Keywords: Helicobacter pylori; gastric cancer; gastrointestinal microbiota; gut metabolome; intestinal homeostasis; metabolic disorder; probiotic supplementation.

Figure 1.

The main genera and total abundance of bacteria vary along the gastrointestinal tract. The colon is characterized by low levels of oxygen as well as the presence of enormous numbers and species of bacteria. On the other hand, the microbial composition and metabolite concentration of stool samples are distinguished from gut biopsies, in which the bacteria and the fungi constitute the majority and minority of total fecal DNA, respectively. Fecal concentration of SCFAs are also demonstrated as they might be considered key regulators of the intestinal homeostasis.

Figure 2.

The interplay between the gut metabolome, H. pylori, and the host immune system. H. pylori induces chronic gastric inflammation through the activation of transcriptional factors such as NF-κB. By stimulating the production of BCAA from the gut microbiota, H. pylori activates the mTORC1 complex and ultimately inhibits autophagic response. H. pylori further disrupts the integrity of the gastric epithelial barrier by suppressing the expression of tight junction proteins. On the other hand, microbiota production of SCFAs and secondary bile acids modulate gastric inflammation and immune system activation by reducing NF-κB activation, promoting the secretion of anti-inflammatory cytokines, AMPs, and IgA, and preserving the integrity of the gut barrier.

Figure 3.

The progression of chronic gastritis toward gastric carcinoma has been characterized by the reduction in the Helicobacter genus, overgrowth of opportunistic bacteria, increased apoptosis, necrosis, and collagen production, changes in the cytoskeleton and polarity of the gastric epithelium, and gradual suppression of gastric acidity.
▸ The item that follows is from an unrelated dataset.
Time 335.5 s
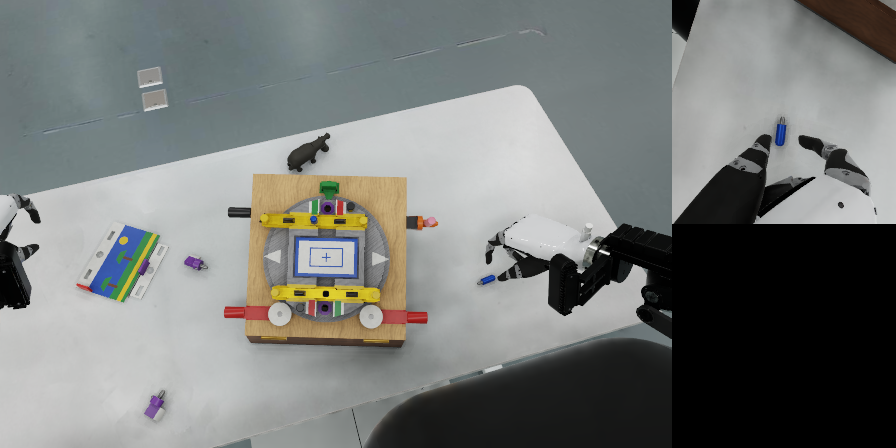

The main mechanisms of action through which H. pylori virulence factors promote the risk of developing gastric cancer are further depicted.

Figure 4.

The interplay between probiotic strains, H. pylori, and the host immune system. Several probiotic strains can directly eliminate H. pylori cells by producing bacteriocins, siderophore, hydrogen peroxide, biosurfactant, lactic acid, and SCFAs. Probiotic bacteria can retain the activity of the gut barrier by stimulating the production of mucin and tight junction proteins. Certain probiotic species preserve the inherent structure of the gut microbiota by increasing the concentration of AMPs, peptidoglycan hydrolase, and exopolysaccharides. Furthermore, several probiotic bacteria regulate the host inflammatory response and prevent the development of chronic inflammation.